(NewsNation) — There is a growing controversy taking shape along U.S. highways as American truckers claim they’re being undercut by foreign drivers through a practice known as “cabotage.”
By law, Mexican and Canadian drivers can bring freight across the border and back, but aren’t allowed to pick up deliveries within the U.S. According to Chris Spear, President and CEO of the American Trucking Associations, some foreign drivers are increasingly breaking the rules and are delivering loads domestically in the U.S., costing American drivers their jobs.

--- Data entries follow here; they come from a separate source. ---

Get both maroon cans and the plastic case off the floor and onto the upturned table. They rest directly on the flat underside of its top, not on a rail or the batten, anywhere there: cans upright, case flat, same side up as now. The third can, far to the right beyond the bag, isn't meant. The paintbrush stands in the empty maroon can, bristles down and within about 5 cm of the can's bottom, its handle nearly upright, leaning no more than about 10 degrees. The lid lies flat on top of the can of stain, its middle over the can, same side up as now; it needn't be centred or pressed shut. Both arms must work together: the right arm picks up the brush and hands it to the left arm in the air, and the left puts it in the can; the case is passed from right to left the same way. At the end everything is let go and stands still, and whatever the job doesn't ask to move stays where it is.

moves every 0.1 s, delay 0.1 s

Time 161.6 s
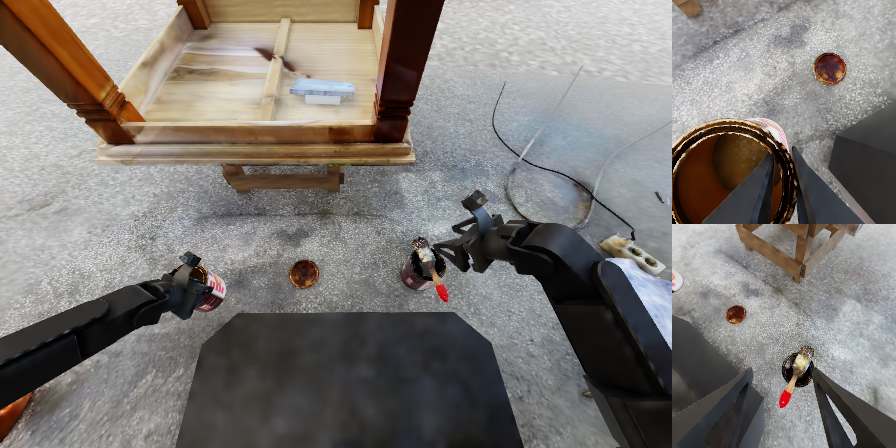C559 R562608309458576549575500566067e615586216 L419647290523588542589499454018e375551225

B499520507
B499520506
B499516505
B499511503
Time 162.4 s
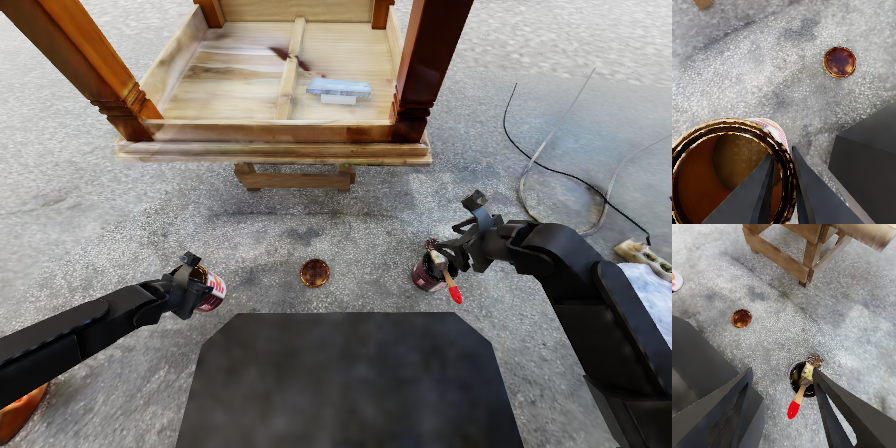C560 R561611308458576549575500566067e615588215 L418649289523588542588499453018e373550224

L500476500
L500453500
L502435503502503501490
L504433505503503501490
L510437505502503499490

“Shady carriers, employers, businesses are taking that Mexican driver out of the truck, putting it in their truck and moving loads domestically. That’s illegal. It’s cabotage. Those loads are reserved for U.S. drivers,” Spear told NewsNation.
According to Spear, the Trump administration is trying to crack down on this practice that he claims has become widespread.
“We believe it’s a practice that’s surging,” Spear said. “We’ve been communicating with the secretaries of homeland security as well as transportation, to really focus our resources on this practice and go after the shady carriers in the U.S. that are illegally using these drivers to move domestic freight.”
Spear said the practice is quite profitable as foreign drivers are paid much less, but nevertheless, it needs to stop.
“It’s a fairness issue, and we just simply cannot continue to undercut loads that are reserved for U.S. domestic drivers,” Spear said.